どことなく昭和っぽさを感じる木造建築で、今まで石造りの店が並んでいたのになぜ? と、疑問符で頭を埋めていると、ガラッと硝子戸をハナが開け、ドスドスと勢いよく中に入った。
(――……は? 引き戸?)
俺はぽかんと口を開け、おそるおそるその商店の中に足を踏み入れた。
なんでハナが俺のことをこんなところに連れてきたのかはわからないけど、明らかにおかしな店だった。俺がきょろきょろ中を見回していると、くるりと振り返ったハナが……俺の両肩に手を置き、険しい顔で言った。
「レイちゃん聞いて。ここは〝ヤマト〟っていう国の商品のみを扱う、輸入雑貨店なの。極東の島国らしいんだけど、私、今日食材買おうと思ってたの忘れてたから、つきあってちょうだい」
「――……え、あ、うん」
なんかつっ込みどころしかないような説明をハナにされ、目を瞬かせている間に、ハナはあれこれ商品を掴んでは、腕にかけた竹籠のようなものに入れだした。
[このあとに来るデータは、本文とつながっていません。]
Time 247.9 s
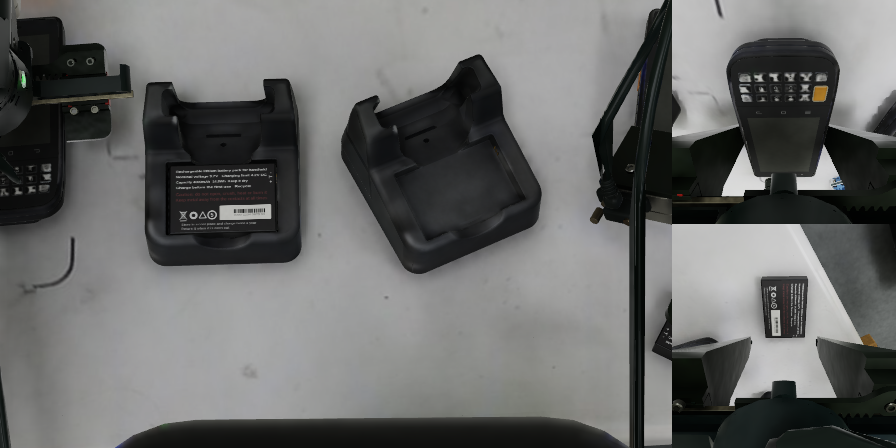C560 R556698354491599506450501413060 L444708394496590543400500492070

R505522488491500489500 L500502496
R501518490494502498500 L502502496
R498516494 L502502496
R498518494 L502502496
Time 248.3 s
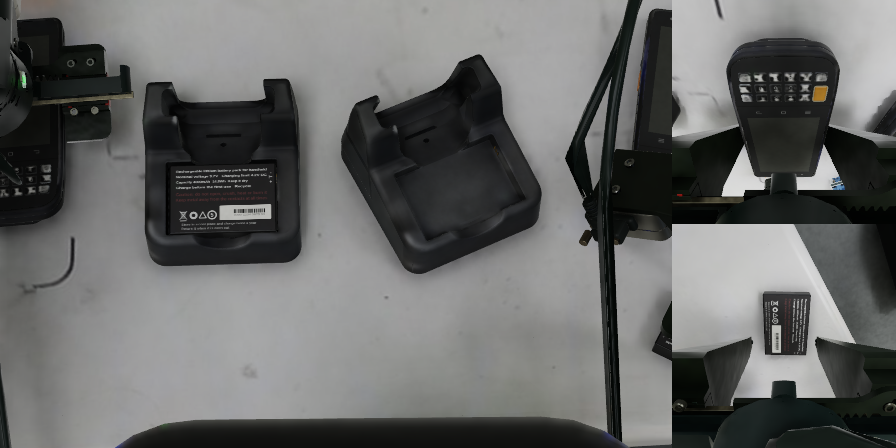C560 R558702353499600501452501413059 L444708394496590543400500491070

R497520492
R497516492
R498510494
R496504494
(……ヤマト? 極東の島国? え、俺、この世界の地図をオリバーに見せてもらったけど、地球とはだいぶ違うかんじだったぞ。日本みたいな国があんのか⁇)
俺はハナの意図が見えず、呆然としたまま、とにかくいろんなものを手に取ってみた。
どうやら、味噌や醤油のような調味料もあるようだ。
もしかしてこの世界にも、そういう日本っぽい文化があるんだろうか。だとすれば、俺はもしかしたらみそ汁を飲めるんじゃないだろうか。ハナが詳しいんだったら、今度聞いてみたい。あわよくば、作ってほしい。
(まじかー……ヤマトの国。すげー気になるな)
そんなことを考えながら、俺はその狭くて暗い商店の中をゆっくりと歩き、そして――。
ついに、衝撃的なものを発見してしまった。
「――は?」
俺は震える手で、その小さな箱を手に取った。
(――……いやいや、ちょっと待て。待って待って)
この世界の年号は本当によくわからなくて、文明レベルとかも……魔法が絡んでるから、きちんと理解できるとも思っていない。地球と比べてとか……そういう次元でもない。
でも、大まかにだが……大体、フランス革命くらいの時代感なんじゃないかと、俺は考えていた。
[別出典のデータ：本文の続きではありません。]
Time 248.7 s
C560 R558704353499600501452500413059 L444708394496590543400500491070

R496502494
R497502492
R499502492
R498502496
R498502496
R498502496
中世……というには、文明が発達しているように感じたからだった。
味噌や醤油は、昔から日本にあった調味料だから、存在しても違和感はそこまでない。貿易の発達具合がわからないが、この国で輸入されたものなのだろう。酒も、米も存在するのはわかる。
でも――これはなんだろう。これはどう考えても、おかしいと思った。
「これ……カレーのルーじゃん」
というか、カレールーと書かれているのだ。
この世界の文字で。
これは時代とか、なんとかっていう問題じゃない気がした。インドのような国でできた商品……というわけでもないだろう。これは、日本でよく見る商品であり、日本のカレーを作るための調味料だ。
「……なにこれ」
どういうことだ。まったく考えがまとまる気がしない。どういうことだ。
俺はよくわからないまま、醤油と味噌とカレールーを手に持ち、そして、呆然としたまま……それらを購入した。
料理なんてなにひとつわからないから、ただ買ったみただけである。
忙しく買い物をしていたはずのハナが、その様子をじっと観察していたことにも、どうしてこの店に連れて来られたのかも、そのときの俺はなにも考えられなかった。